MAAS changing boot order during deployment

While we are currently able to deploy to some nodes just fine (PowerEdge M630 with 1Gbps NIC), when we try to deploy the same image to a different machine (PowerEdge R450 with 25Gbps NIC), MAAS seems to change the boot order of the node during deployment to put PXE first. Because of this, when the deployment is done and the node reboots, it goes right back to PXE and deploys all over again. This continues indefinitely until we manually fix the boot order. But sometimes, in doing so, MAAS doesn’t recognize that the deployment has finished and so it marks the node as “failed deployment.” Is there some way to prevent MAAS from rearranging the boot order during deployment, or to at least put it back before rebooting at the end of the deployment?

Hi @dcaunt42

This is a normal behaviour for MAAS to change the boot order (having PXE/Netboot as the first option). Why you would like to revert back the boot order when machine is deployed?

Once machine is deployed and powered on, it will try to PXE, but since MAAS knows that machine is deployed, it will return grub.cfg telling machine to boot from disk.

Probably your continuous PXE is a symptom of a different issue. Is there anything interesting in the logs?

It is also worth checking logs on the aforementioned machine at /var/log/cloud-init.log

Thank you for this @troyanov. I didn’t realize that this was expected behavior since the M630s that we tested first did not have their boot order changed. Using this knowledge, I will look into this again and see what I can find. Thank you.

@dcaunt42, did you ever resolve this one?

I had to give up on troubleshooting the node I was working on at the time, but I am having the same problem again with a new node. I will post details and log files shortly.

We are currently attempting to deploy to a Lenovo ThinkSystem SD650. The deployment attempt looks something like:

  • Node commissions successfully
  • We initiate a deployment to it
  • It looks as though it deploys successfully, but afterwards it reboots and seems to start deploying again from the beginning.
  • This time, the deployment fails (see screenshot ending with “reboot: Restarting system”)
  • The node then reboots one more time, attempts to boot under MAAS direction, gives the errors “error: invalid magic number” and “error: you need to load the kernel first” and then stops at the GRUB screen (see second screenshot)

Linked is the messages file from /var/snap/maas/common/log/rsyslog on the region controller. This log file should contain everything from the commissioning, initial deployment, second deployment attempt, etc.

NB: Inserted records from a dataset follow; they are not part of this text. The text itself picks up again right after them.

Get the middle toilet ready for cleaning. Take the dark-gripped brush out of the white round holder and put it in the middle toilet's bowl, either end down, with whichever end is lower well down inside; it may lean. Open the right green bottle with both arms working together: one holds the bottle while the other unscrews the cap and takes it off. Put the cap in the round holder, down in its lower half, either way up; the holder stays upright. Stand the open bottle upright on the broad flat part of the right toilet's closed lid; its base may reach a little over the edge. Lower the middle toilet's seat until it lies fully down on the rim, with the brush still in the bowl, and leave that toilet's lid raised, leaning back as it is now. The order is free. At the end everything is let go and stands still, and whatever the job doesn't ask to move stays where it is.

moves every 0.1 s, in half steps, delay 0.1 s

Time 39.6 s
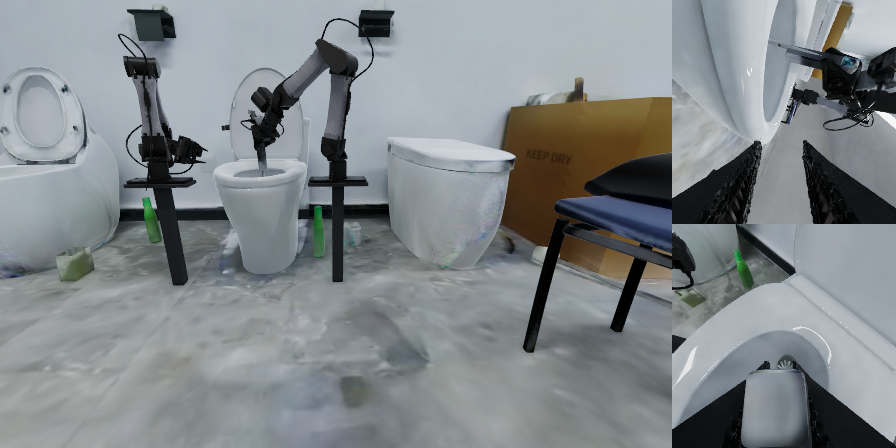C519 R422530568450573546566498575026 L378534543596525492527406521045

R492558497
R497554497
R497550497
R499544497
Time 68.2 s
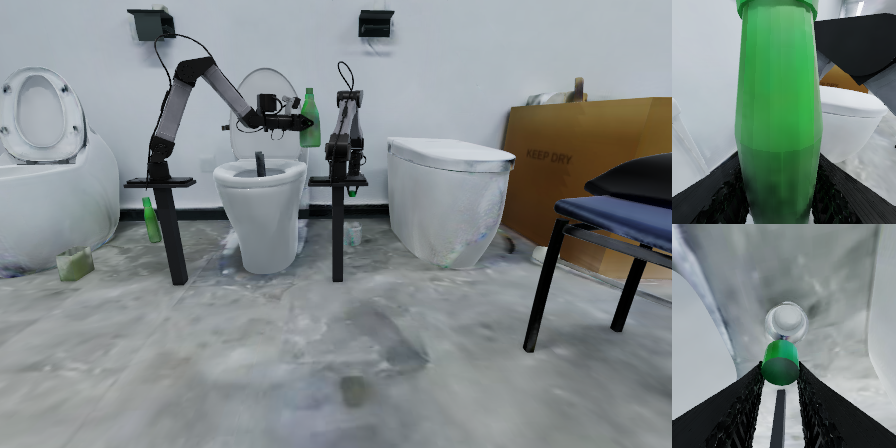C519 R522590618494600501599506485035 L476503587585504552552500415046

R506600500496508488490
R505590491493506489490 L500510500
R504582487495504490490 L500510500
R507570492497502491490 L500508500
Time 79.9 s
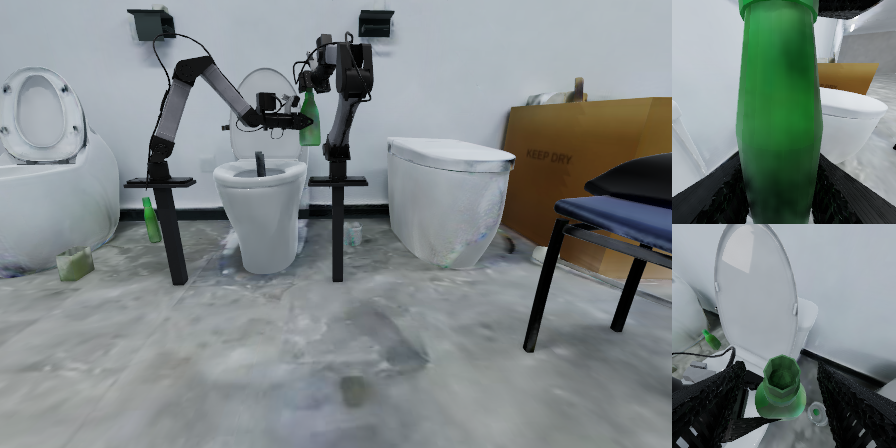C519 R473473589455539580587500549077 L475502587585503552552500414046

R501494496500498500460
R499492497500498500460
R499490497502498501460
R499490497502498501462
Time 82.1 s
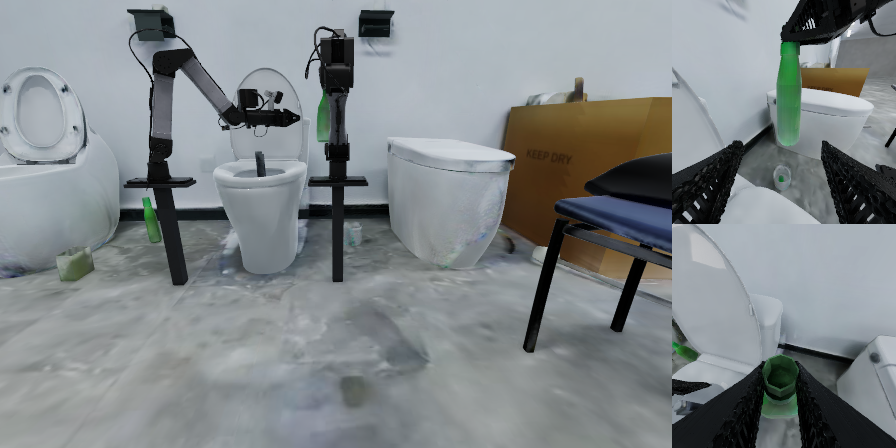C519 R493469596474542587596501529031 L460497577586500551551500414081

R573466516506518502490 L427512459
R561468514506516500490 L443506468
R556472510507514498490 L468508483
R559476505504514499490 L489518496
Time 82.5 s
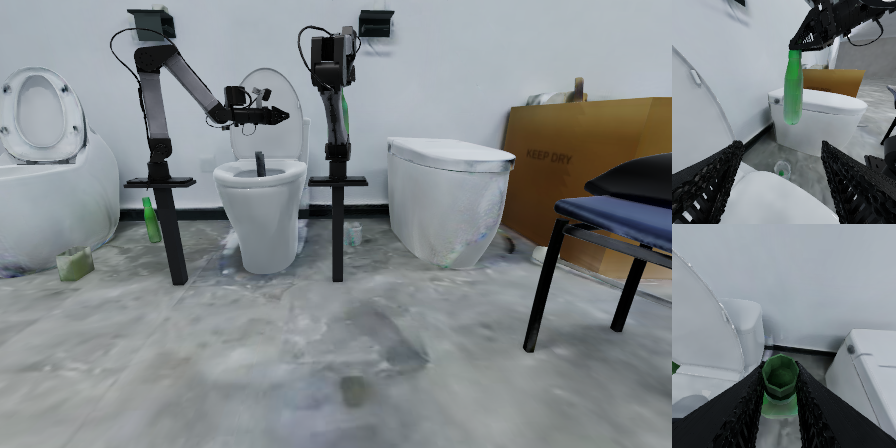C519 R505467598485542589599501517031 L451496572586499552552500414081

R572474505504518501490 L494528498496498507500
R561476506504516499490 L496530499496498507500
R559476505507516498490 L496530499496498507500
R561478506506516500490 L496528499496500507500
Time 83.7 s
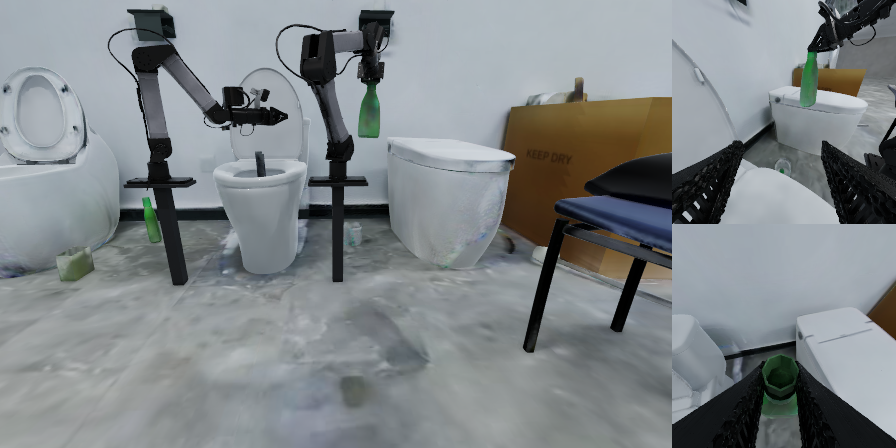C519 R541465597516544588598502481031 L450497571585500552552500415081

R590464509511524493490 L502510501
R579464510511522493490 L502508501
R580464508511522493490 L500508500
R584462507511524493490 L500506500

We ran another test today to make sure that the problem was not related to our custom Rocky8 image that we’re attempting to deploy. Even though this image has deployed fine on Dell machines before, we ran another deployment on the Lenovo host with the Ubuntu 22.04 image in MAAS. The results were slightly different so we’re hoping this output may help shed some light on the issue. Or it may look more familiar to those who have more experience deploying Ubuntu.

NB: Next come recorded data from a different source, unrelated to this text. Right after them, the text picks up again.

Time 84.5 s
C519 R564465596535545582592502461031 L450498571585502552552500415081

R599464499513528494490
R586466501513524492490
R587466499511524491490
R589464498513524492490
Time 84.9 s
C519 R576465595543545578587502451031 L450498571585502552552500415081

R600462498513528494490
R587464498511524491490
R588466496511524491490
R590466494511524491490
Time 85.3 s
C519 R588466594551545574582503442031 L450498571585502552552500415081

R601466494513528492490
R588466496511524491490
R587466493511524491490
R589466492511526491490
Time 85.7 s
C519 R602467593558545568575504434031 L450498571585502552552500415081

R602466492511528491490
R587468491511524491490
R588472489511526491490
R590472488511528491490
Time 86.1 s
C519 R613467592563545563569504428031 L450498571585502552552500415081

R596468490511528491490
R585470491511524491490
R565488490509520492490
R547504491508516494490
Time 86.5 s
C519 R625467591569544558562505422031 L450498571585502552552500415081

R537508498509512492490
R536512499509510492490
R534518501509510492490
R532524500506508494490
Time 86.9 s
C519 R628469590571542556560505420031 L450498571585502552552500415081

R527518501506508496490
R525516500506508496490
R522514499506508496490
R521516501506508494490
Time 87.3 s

The deployment attempt looks like:

  • Node commissions successfully
  • We initiate a deployment of Ubuntu 22.04 to it
  • It looks as through it deploys successfully, but afterwards it reboots, attempts to boot from disk, and shows the output below (see screenshot)
  • After the screen below, we get “no boot device available” and it reboots again (and tries to boot from disk again, and loops like this forever)

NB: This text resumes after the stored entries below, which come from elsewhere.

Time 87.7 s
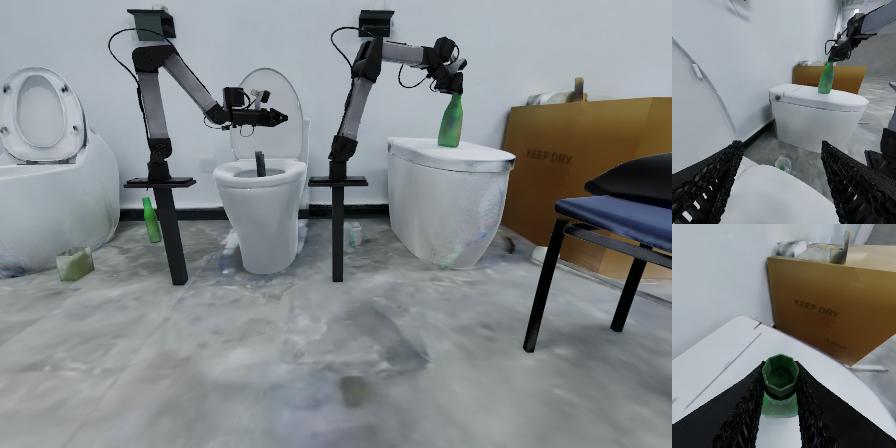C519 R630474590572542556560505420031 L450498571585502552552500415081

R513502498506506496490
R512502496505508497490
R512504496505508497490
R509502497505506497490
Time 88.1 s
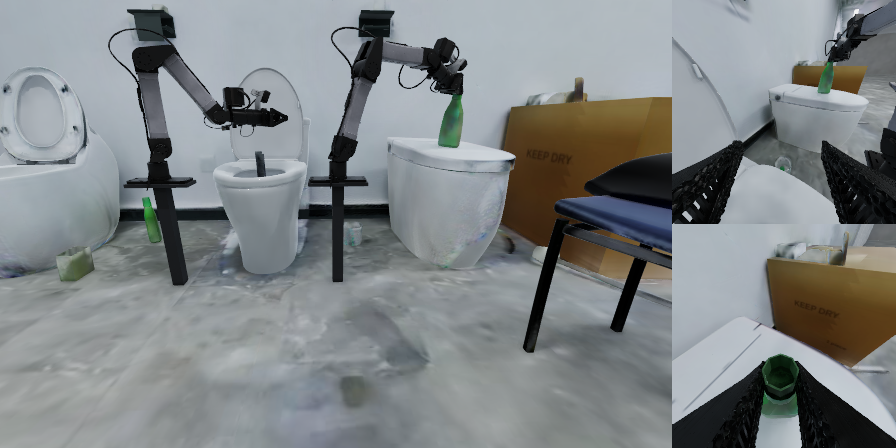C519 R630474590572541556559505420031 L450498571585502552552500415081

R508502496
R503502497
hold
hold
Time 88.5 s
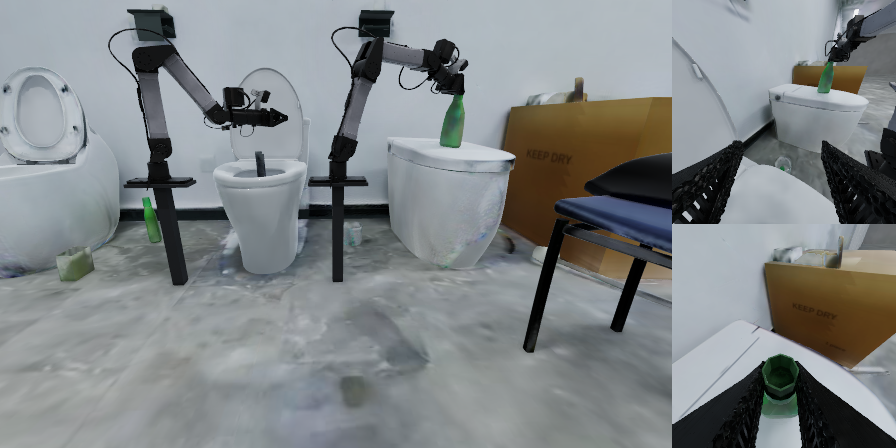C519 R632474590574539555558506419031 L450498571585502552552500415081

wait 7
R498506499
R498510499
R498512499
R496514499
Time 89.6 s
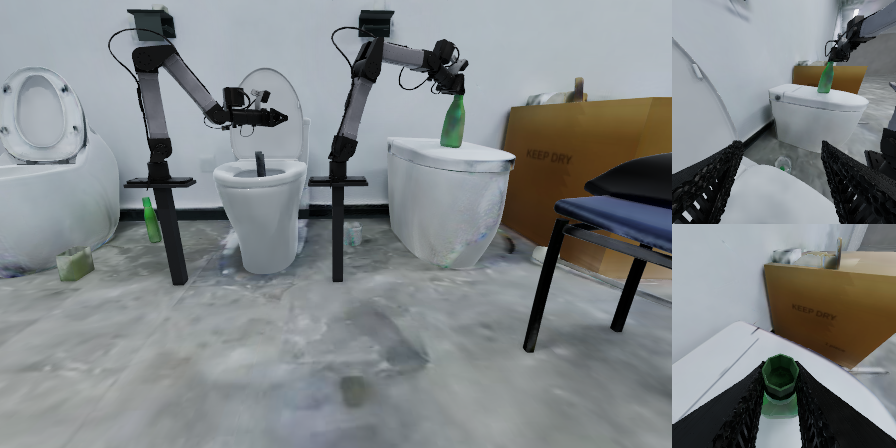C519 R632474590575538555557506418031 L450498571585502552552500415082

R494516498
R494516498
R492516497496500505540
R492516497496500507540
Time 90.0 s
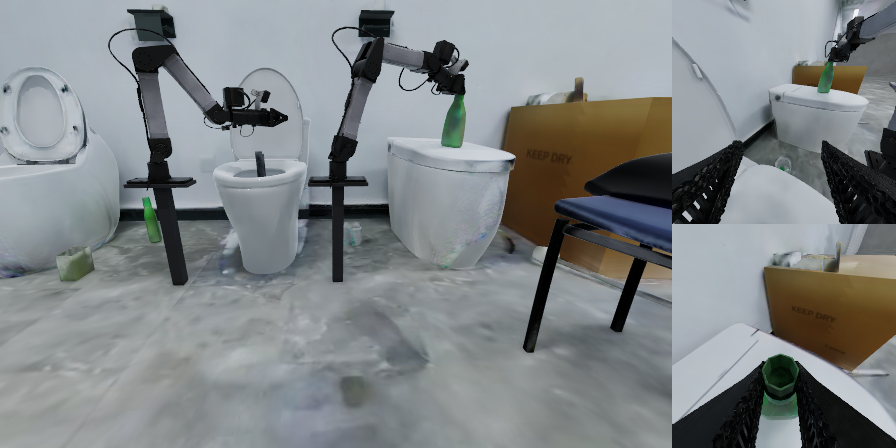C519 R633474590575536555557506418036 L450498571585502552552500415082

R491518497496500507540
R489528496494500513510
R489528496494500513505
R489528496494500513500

Linked is the messages file from /var/snap/maas/common/log/rsyslog on the region controller.

Any advice would be greatly appreciated. Thank you!

@billwear any suggestions on how we can get some help resolving these issues?

we have thousands of physical lenovo nodes we need to provision and are kind of stuck.

@dcaunt42 is your custom Rocky image based on our packer template? If not, it seems the image may be missing a boot loader / isn’t properly installing one.

@rockpapergoat, see the recent reply from one of our engineers

1 Like

yes, we based ours off the ones published here. they’re basically identical except for installing a couple of packages. we do all the rest with cloud-init, driven by terraform.

for what it’s worth, ubuntu 22.04 stock images also don’t install on any of our lenovo hardware, even with updated bios firmware. @dcaunt42 has the most context, as described above.

rocky and ubuntu install fine on older dell hardware in our test cluster. something’s missing here, and it’s hard to determine if it’s hardware, config, networking, or maas at this point.

This is sounding like it may be machine specific, at which point we’d recommend you look into our support. But to confirm, this is an issue with a specific type of machine and these images do boot on other hardware?

Yes, this particular image does boot on other machines, specifically Dell brand servers.
We’ve been trying to work out a support contract with your support specialists since November. It has been slow-going, so we’ve been using these support forums while we wait for that.

from what we heard, a professional services engagement for a specific project scope seemed like what you offer, but it’s not really what we need. we have patterns in place on this side already but are getting stuck with hardware and config issues.

personally, i’d like to see more discussion in here around patterns and usage, but it seems like mostly break/fix talk. we’re most likely going to release our terraform module at some point and would like to collaborate with folks on making this more useful. even though MaaS has been out for awhile, it’s been difficult to find people who are using it in production to talk shop and trade patterns.

that said, we appreciate your help here and recognize this is a best effort, community driven forum.